Suppose we have a group of 50 young boys and girls and a survey is done on whether some like anime, horror, or both. And the data is represented in the table below.

	Boys	Girls	Total
Anime	19	11	30
Horror	8	12	20
Total	27	23	50

Survey data

There are some straightforward questions that can be answered from the data

What is the total number of girls that participated in the survey? (Answer: 23)
What is the total number of boys that like horror? (Answer: 8)
How many people in the sample are girls and like anime? (Answer: 11)
How many like horror?(Answer: 20)

Till here things are pretty simple, right? Now with a small change, we will convert this data into a probability distribution table.

	Boys	Girls	Total
Anime	0.38	0.22	0.6
Horror	0.16	0.24	0.4
Total	0.54	0.46	1

Probability distribution of the survey

We have just represented every data as a fraction of 1 by dividing everything by 50(Total number of people), this makes our data a probability distribution. Now if we pick a person from the sample at random and ask what will be the probability of the person being a boy and liking horror? The answer will be 0.16 which is the joint probability of the event of a person being a boy and a person liking the horror genre. In other words P(Boy And Horror) = P(Boy ∩ Horror ) = 0.16

Joint probability distribution represents the probability distribution of two or more random variables and explores their relationship. It can be visualized in Python using libraries like NumPy, Pandas, and Seaborn to analyze and plot the data.

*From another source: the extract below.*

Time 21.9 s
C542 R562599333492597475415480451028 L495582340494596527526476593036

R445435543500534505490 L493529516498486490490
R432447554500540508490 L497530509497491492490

Let’s apply the concepts we’ve learned to a real-world example and implement joint probability distribution using Python.

Implementing Joint Probability Distribution in Python

Let’s implement and visualize joint probability distribution using python.

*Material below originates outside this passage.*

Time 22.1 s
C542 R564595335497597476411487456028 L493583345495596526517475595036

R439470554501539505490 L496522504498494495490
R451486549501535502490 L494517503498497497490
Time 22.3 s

Let’s start with 2 random variables A and B.
These variables are normally distributed

We will start by importing the required modules

import numpy as np
import seaborn as sns
import pandas as pd

Now we will define our normal variables A and B by using the normal() function of the random module of numpy. np.random.normal(size=100) will generate an array of 100 random numbers drawn from a standard normal distribution with a mean of 0. The size parameter specifies the size of the array to generate.

A = np.random.normal(size=100)
B = np.random.normal(size=100)

The normal distribution data produced is used to build a pandas DataFrame with two columns, “A” and “B,” and to populate them. There will be two columns and 100 rows in the final data frame.

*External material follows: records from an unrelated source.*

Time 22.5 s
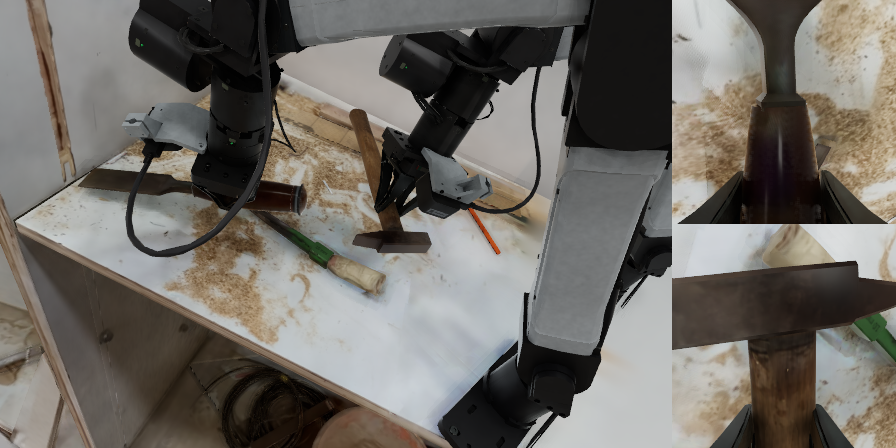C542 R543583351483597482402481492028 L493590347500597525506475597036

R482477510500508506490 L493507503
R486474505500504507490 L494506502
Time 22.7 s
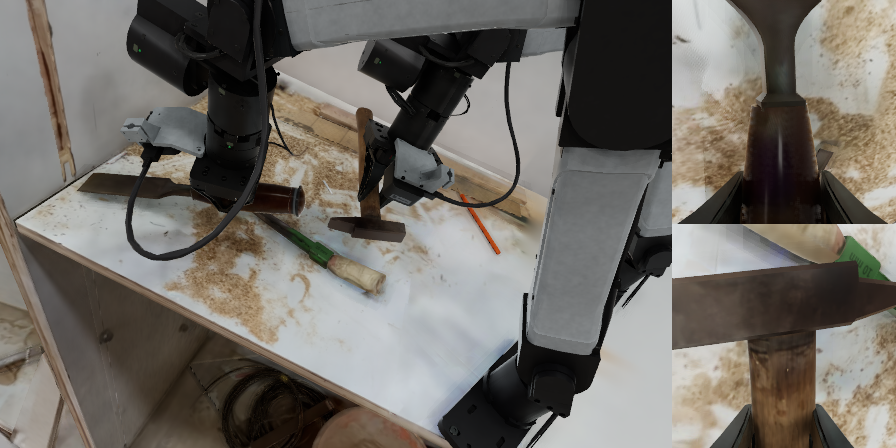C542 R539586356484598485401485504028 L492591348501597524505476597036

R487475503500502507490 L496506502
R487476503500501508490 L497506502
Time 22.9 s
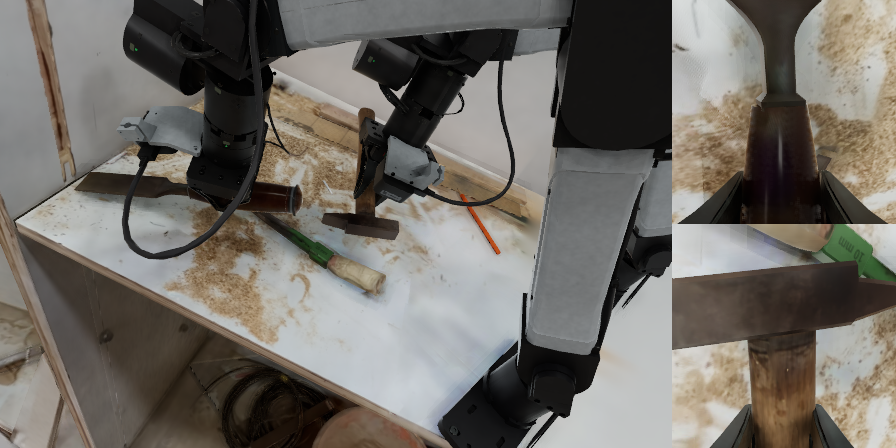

df = pd.DataFrame({'A' : A , 'B':B})

Using the jointplot() function from seaborn, a joint plot is produced in the next line of code.. The x and y parameters specify the columns in the DataFrame to use for the x and y axes, respectively. In this case, ‘A’ is used for the x-axis and ‘B’ for the y-axis. The data parameter specifies the DataFrame to use as the data source for the plot.

sns.jointplot(x='A', y='B' ,data=df )

Output:

Screenshot 2023 03 26 201900 — The joint probability distribution for normal random variables A and B

Summary

In this tutorial, we explored joint probability and joint probability distribution in mathematics and demonstrated their implementation in Python using libraries like NumPy, Pandas, and Seaborn. Understanding these concepts is crucial for anyone interested in pursuing a career in machine learning and AI. As you explore further into probability and data science, consider how joint probability distributions can be used to reveal deeper insights into relationships between variables in various datasets.